Who is this man?I didn’t know the guy sitting next to me. It terrified him to think about me needing him, and him not being there? That had certainly changed since last July. My thoughts paused. Last July. The letter came to light last July. Could that letter have affected him more than he let on? Then it hit me.

I did know this man.

The man sitting next to me was my Mattie. He was the boy I met in the park who wanted to make sure I was okay. He was the one who held my hand when I was in pain. He was the one who punched the bullies when they made fun of me for my name. This was the man I knew better than anyone. My heart gave a happy thump against my sternum. Mattie was still in there. He was trying to break through and take control of his life again.

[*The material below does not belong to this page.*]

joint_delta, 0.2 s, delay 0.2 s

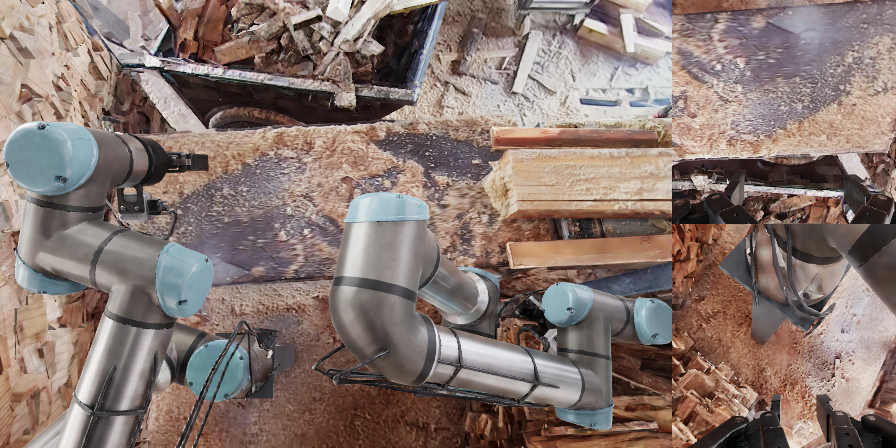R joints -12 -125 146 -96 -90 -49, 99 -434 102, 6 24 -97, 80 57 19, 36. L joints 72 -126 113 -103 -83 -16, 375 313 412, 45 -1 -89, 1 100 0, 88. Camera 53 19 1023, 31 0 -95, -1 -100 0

I grasped his shoulder and held tight. “Don’t think about it then, Mattie,” I whispered, letting his childhood nickname slip out. “Let’s just trust in Dr. Newsome and give the new medication time to do its job.”

“Okay, we’re headed to the pharmacy now for more medication.” He blew out a breath and nodded once. “You can explain the situation, and they can call Dr. Newsome with questions. Then, while they’re working on it, we’ll pick you up some clothes. Is that all okay with you?”

He was asking, not telling. That was new. Mathias had always been a take-charge kind of guy, but today, it was Mattie coming through and he just wanted to help in any way he could.

“That’s all okay with me,” I promised with a smile.

His phone rang, and he answered it through the SUV’s radio system. “This is Mathias,” he said, his gaze shifting to mine immediately. I recognized the number as the private investigator he’d hired to find Milas. “Do you have good news for me, Nathan?”

“I’m afraid not, Mathias. I’d like to say I had found something, anything, but it’s like this guy doesn’t even exist.”

“You weren’t able to find a trace of him since he left Florida?”

“Well, that is something I can give you,” he said, rustling some papers. “He wasn’t in Florida for the winter. Once I got down there, I canvassed everyone in the area about the boat, and no one had seen it. I suspected he hadn’t been there, so I took one of the marina guys out for drinks. I showed him Milas’s picture, and he confirmed that Milas asked them to say they did the work, but they never did the work.”

“Was the guy drunk?” Mathias asked in confusion.

“He was relaxed, let’s put it that way,” he answered with a chuckle. “Regardless, the information I gathered down there tells me Milas wasn’t docked there for the winter. Do you want me to keep looking?”

Mathias raised a brow and glanced at me. I gave a nod, and his brow lowered in relief. For some reason, he wanted my permission for something he already wanted to do. Weird.

“Yeah, keep going. I’d rather find him and learn it was all a misunderstanding than give up and find out he was in danger and needed help.”

“Respectable,” Nathan agreed. “I’ll keep looking for a few more days. After that, I think it’s going to be up to the big boats because, as I said, it’s almost like he never existed.”

“Understood,” Mathias said. “Thanks, and keep me posted.”